実に同様の議論により、デスクトップエージェントも否定されてしまう。いや勿論、手段としては残っている。が、無理に一つの人格のルックス、性格、背景知識、言語、会話を統一する必要はなくなった。だから、私が妄想していた、全てのOSイベントを駆使してユーザの行動の意味を推測したり、あるいは勝手に記号化して解釈したり、そうしてエージェントとユーザの世界観のせめぎ合いを楽しんだりするようなシチュエーションは来ない。残念だ。何だかすごく残念だ。自分の思考を否定するためだけに反抗してみたい気分だ。


途中の議論をすっ飛ばして、直感で現在の結論。イマドキの人工人格に必要なこと。言い換えると、あるコンテンツをあるユーザが人格的と見なす為に必要な過程。

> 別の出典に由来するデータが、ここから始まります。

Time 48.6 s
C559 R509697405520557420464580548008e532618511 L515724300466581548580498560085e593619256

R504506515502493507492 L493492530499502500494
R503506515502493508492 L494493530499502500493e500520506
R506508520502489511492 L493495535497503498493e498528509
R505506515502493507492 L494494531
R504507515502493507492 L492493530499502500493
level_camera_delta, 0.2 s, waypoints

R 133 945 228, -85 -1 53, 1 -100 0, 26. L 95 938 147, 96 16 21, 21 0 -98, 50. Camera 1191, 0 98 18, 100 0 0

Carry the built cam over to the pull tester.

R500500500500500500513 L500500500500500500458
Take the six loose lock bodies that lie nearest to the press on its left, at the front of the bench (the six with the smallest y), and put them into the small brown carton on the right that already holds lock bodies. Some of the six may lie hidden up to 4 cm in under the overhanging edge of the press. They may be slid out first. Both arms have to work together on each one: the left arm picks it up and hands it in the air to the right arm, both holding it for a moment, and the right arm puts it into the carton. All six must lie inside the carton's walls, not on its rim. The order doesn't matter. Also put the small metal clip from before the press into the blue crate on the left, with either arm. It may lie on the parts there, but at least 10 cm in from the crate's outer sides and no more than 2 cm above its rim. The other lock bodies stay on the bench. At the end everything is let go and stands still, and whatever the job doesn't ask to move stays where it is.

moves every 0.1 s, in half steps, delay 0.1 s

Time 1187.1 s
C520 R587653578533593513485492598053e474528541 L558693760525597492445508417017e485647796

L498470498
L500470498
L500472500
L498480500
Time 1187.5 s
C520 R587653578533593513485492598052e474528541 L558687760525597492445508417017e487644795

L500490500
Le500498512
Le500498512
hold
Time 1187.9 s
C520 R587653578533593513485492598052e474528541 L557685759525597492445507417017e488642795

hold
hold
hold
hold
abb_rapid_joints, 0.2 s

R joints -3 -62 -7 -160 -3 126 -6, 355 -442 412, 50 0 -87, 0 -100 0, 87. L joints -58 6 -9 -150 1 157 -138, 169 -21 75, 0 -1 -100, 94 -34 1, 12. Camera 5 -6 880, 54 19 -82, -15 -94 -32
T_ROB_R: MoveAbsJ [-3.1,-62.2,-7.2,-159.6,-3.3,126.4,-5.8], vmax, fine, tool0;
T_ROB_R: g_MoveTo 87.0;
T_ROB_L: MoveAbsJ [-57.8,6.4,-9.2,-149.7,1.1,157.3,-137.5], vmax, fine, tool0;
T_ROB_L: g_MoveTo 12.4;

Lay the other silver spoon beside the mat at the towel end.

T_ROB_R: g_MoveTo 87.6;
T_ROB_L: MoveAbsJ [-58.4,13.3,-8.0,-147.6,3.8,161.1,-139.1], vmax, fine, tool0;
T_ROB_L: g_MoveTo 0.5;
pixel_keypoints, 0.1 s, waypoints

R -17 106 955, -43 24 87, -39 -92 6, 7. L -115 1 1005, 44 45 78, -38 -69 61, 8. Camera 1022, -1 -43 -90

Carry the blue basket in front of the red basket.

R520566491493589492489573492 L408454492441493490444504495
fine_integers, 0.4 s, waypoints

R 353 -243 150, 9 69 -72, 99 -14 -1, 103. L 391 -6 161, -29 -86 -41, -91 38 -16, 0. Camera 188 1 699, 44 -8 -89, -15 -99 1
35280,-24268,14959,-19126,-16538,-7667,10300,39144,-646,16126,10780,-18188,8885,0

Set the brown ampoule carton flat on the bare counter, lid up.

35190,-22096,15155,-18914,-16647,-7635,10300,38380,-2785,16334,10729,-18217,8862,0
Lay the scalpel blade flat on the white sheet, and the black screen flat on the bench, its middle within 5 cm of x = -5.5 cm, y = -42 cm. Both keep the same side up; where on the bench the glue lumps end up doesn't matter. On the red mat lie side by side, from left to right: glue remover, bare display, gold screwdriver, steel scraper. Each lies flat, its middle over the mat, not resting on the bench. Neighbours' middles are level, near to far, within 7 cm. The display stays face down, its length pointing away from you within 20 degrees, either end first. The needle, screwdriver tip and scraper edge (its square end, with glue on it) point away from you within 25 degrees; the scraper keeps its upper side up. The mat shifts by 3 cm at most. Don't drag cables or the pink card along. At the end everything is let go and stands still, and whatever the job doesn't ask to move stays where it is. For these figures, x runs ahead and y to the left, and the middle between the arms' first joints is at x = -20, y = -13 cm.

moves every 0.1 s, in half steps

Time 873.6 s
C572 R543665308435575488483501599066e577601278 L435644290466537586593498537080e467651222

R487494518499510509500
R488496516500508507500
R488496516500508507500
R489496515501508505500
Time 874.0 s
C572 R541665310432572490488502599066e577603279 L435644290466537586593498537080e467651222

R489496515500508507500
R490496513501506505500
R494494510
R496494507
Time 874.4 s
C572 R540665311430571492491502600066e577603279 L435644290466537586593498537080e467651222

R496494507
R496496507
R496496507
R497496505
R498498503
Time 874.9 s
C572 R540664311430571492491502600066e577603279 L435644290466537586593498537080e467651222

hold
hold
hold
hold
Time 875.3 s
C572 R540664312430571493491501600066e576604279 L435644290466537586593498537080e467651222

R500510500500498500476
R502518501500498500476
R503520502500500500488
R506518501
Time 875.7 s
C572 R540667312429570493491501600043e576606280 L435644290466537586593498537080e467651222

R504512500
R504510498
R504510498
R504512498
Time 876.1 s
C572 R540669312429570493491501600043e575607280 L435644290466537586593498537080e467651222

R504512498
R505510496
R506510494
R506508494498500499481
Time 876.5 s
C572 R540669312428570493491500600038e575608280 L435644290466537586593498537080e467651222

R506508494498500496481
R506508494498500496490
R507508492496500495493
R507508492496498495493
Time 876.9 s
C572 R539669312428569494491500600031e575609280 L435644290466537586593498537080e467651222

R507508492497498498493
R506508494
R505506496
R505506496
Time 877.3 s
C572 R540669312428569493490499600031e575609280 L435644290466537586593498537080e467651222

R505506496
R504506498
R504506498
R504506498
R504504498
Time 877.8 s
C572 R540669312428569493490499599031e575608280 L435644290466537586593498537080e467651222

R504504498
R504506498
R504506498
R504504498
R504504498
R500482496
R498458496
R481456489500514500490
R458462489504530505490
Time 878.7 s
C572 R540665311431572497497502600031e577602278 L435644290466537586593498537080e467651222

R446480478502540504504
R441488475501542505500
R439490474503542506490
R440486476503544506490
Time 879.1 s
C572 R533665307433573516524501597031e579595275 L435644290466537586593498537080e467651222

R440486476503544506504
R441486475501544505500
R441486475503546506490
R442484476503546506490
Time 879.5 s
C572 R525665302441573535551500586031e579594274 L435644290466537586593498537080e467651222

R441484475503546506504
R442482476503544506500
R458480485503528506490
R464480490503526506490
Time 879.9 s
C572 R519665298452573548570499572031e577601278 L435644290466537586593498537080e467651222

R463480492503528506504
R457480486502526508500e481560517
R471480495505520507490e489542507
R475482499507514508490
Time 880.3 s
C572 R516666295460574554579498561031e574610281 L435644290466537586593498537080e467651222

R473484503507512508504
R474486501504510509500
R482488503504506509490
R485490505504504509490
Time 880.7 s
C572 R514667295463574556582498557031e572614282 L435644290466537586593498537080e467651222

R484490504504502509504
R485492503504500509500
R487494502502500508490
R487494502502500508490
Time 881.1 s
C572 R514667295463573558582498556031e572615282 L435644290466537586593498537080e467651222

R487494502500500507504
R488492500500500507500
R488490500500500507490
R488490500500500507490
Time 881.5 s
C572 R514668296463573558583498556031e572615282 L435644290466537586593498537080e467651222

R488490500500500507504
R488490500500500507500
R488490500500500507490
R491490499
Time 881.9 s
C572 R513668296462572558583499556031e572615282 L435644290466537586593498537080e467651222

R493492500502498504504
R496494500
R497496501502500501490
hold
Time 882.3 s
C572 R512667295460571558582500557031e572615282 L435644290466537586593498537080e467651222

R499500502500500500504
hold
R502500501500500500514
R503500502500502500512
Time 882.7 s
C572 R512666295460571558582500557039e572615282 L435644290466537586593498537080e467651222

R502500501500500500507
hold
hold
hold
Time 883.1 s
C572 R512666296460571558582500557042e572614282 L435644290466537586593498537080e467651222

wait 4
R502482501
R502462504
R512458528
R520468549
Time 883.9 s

  • 発見できること、発見の過程 : はてブのhotentryとか、ニコ動/youtubeで見つけられること、他のコンテンツと一緒に。特定URLとかではない方が良い。背景知識はない方が良い。
  • 消費過程を他ユーザと共有できること、消費を模倣できること : コメントとか、あるいは既に付いているブクマとか。最初の一人、発見者になってしまわない方が良い
  • コンテンツ表現(メディア)が人間に近いこと、あるいは適度に遠いこと : 不気味の谷の左か右にいること

人間という個体をどこまでも真似する必要はない。ある限定されたメディア上で構築され、それが非同期に発見され、ソーシャルに消費されればよい。ロボットもデスクトップエージェントも、人格を構成する一部ではなく、人格性を再現するメディアでしかない。


徹夜明けの頭でここまで考えた。寝る。


あと、「ヤマハの技術は世界一よ~♪」: 人生は是勉学の事の奥様のコメントに萌えました。